3. Send Email through MultiOn: Finally, the generated response is passed to the MultiOn agent, which manages the action of sending the email through the web browser.
print(agent.chat(
"pass the entire generated email to the browser and have it send the email as a reply to the chain"
))
Added user message to memory: pass the entire generated email to the browser and have it send the email as a reply to the chain
=== Calling Function ===
Calling function: browse with args: {"cmd": "Compose a reply email to Julian confirming the event change to Fri 6 Aug 2021 from 15:30 to 16:00 UK Time on Google Meet. Express readiness to attend and thank Julian for the details."}
Got output: Email response sent to Julian
========================
Next Steps
MultiOn is an officially supported tool on LlamaHub, the central page for all LlamaIndex integrations (from tools to LLMs to vector stores). Check out the LlamaHub page here.

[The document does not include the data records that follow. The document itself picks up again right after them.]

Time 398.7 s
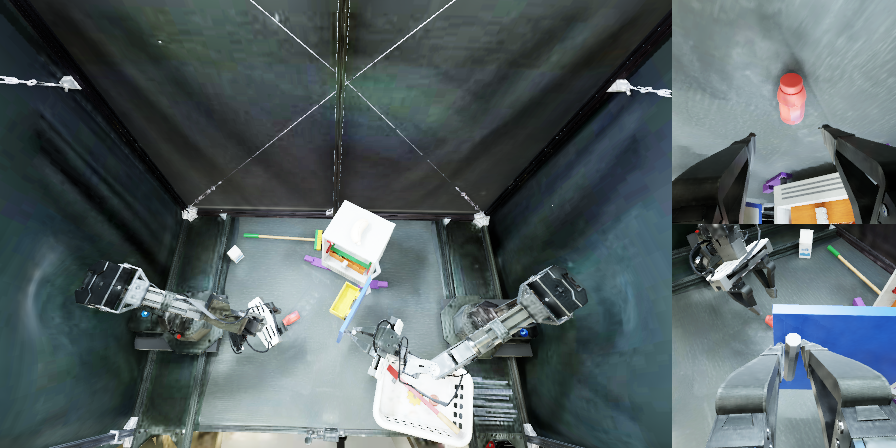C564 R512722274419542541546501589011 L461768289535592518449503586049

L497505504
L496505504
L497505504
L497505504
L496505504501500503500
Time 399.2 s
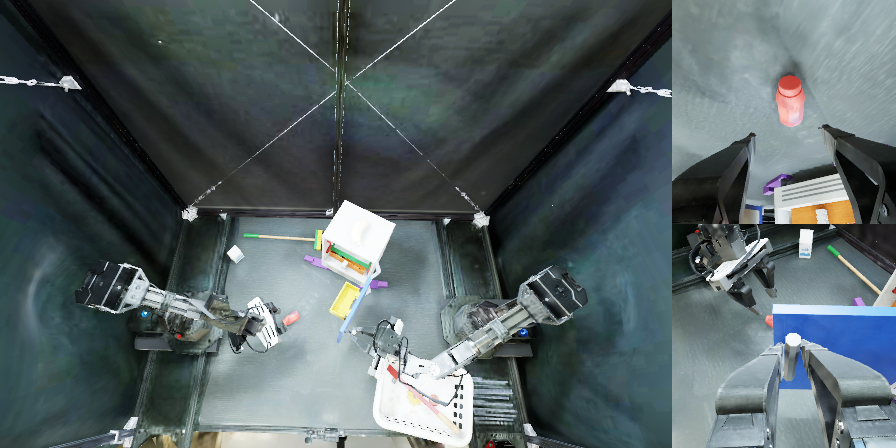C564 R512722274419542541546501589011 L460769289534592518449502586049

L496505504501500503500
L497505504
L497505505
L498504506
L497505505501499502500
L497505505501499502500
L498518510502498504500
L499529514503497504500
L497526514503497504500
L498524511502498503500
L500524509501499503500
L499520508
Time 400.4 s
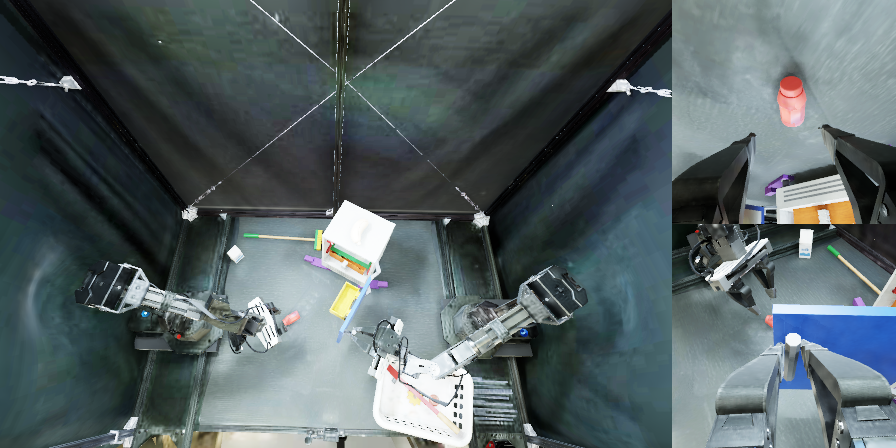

If you’re interested in running through this tutorial on building a browser + Gmail-powered agent yourself, check out our notebook.
The integration of MultiOn and LlamaIndex offers a powerful toolkit for developers aiming to automate and streamline online tasks. As these technologies evolve, they will continue to unlock new potentials in AI application, significantly impacting how developers interact with digital environments and manage data.